Scientific classification
- Kingdom: Animalia
- Subkingdom: Eumetazoa
- Clade: ParaHoxozoa
- Clade: Bilateria
- Clade: Nephrozoa
- Clade: Protostomia
- Clade: Spiralia
- Superphylum: Platyzoa Cavalier-Smith, 1998
- Phyla: Gastrotricha; Gnathifera (unranked) Gnathostomulida; Micrognathozoa; Syndermata (Rotifera) including Acanthocephala; ; Chaetognatha; †Amiskwia (not placed in a phylum); †Timorebestia (stem-chaetognath); †Inquicus; †Nectocarididae?; ; Platyhelminthes; Mesozoa (unranked)? Dicyemida; ?Monoblastozoa; ?Orthonectida; ;

= Platyzoa =

Superphylum of unsegmented animals

The "Platyzoa" /ˌplætᵻˈzoʊ.ə/ are a group of protostome unsegmented animals proposed by Thomas Cavalier-Smith in 1998. Cavalier-Smith included in Platyzoa the phylum Platyhelminthes (or flatworms), and a new phylum, the Acanthognatha, into which he gathered several previously described phyla of microscopic animals. Later it has been described as paraphyletic, containing the Rouphozoa and the Gnathifera. Since 2022 it is believed that Platyzoa are monophyletic and also includes Mesozoa.

==Phyla==

One scheme placed the following phyla in Platyzoa:

- Rouphozoa
  - Platyhelminthes
  - Gastrotricha
- Gnathifera
  - Syndermata
    - Rotifera
    - Seisonida
  - Acanthocephala
  - Gnathostomulida
  - Micrognathozoa
  - Cycliophora

==Characteristics==
None of the Platyzoa groups have a respiration or circulation system because of their small size, flat body or parasitic lifestyle. The Platyhelminthes and Gastrotricha are acoelomate. The other phyla have a pseudocoel, and share characteristics such as the structure of their jaws and pharynx, although these have been secondarily lost in the parasitic Acanthocephala. They form a monophyletic subgroup called the Gnathifera.

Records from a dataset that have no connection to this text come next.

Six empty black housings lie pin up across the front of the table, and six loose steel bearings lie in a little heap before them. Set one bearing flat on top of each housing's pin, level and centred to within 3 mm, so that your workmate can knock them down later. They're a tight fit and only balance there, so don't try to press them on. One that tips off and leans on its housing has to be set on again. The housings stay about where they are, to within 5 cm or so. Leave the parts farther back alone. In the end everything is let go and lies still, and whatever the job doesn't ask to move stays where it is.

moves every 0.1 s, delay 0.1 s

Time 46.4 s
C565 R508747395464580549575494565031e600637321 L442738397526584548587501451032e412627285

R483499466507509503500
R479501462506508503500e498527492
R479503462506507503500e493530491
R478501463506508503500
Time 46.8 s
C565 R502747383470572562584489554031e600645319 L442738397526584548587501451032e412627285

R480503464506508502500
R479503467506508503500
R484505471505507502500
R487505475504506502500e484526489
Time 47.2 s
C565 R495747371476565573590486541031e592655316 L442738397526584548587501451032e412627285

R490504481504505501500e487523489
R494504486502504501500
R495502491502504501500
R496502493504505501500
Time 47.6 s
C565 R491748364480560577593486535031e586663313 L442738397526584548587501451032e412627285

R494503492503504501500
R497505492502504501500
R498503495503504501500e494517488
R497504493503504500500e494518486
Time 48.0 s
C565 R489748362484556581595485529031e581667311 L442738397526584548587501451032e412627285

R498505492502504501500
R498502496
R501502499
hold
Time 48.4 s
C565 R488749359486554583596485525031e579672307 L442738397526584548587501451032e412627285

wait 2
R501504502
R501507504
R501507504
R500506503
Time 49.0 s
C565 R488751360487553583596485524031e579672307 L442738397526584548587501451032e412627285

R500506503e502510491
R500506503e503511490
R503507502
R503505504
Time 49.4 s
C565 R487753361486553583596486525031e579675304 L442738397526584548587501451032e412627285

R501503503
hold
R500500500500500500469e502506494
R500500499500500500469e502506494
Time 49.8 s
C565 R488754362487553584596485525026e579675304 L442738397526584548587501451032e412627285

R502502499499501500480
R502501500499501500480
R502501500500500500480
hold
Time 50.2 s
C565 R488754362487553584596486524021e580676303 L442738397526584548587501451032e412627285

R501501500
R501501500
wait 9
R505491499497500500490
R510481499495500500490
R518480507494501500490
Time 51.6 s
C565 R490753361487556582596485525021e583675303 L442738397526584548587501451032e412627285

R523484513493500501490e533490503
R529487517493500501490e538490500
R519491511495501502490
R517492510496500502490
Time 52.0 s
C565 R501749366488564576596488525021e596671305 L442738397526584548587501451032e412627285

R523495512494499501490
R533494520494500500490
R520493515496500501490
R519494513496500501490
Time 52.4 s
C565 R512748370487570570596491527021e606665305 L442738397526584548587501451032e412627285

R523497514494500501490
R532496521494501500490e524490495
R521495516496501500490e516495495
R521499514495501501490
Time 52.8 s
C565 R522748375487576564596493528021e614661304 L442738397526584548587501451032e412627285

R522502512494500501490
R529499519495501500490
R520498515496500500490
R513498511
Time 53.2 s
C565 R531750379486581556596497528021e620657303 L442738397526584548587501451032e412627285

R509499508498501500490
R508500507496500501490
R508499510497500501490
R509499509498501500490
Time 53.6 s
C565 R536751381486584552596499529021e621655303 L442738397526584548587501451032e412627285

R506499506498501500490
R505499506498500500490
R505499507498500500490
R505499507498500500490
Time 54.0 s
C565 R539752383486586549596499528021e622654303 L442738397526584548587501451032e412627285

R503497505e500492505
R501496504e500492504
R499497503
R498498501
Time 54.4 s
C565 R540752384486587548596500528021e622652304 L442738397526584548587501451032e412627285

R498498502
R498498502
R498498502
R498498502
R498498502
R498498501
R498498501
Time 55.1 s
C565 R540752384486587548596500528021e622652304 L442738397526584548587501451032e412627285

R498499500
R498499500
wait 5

The name "Platyzoa" is used because most members are flat, though rotifers are not.

==Classification==

The Platyzoa are close relatives of the Lophotrochozoa. Together the two make up the Spiralia.

Syndermata was a proposed clade that included Acanthocephala and rotifers, but as it appears they are not sister groups after all, the clade has been abandoned.

A recent possible cladogram is shown which would show that the Lophotrochozoa emerged within Platyzoa as a sister group of the Rouphozoa (the Gastrotricha and Platyhelminthes). The Lophotrochozoa and Rouphozoa are then named the Platytrochozoa. This makes the Platyzoa a paraphyletic group.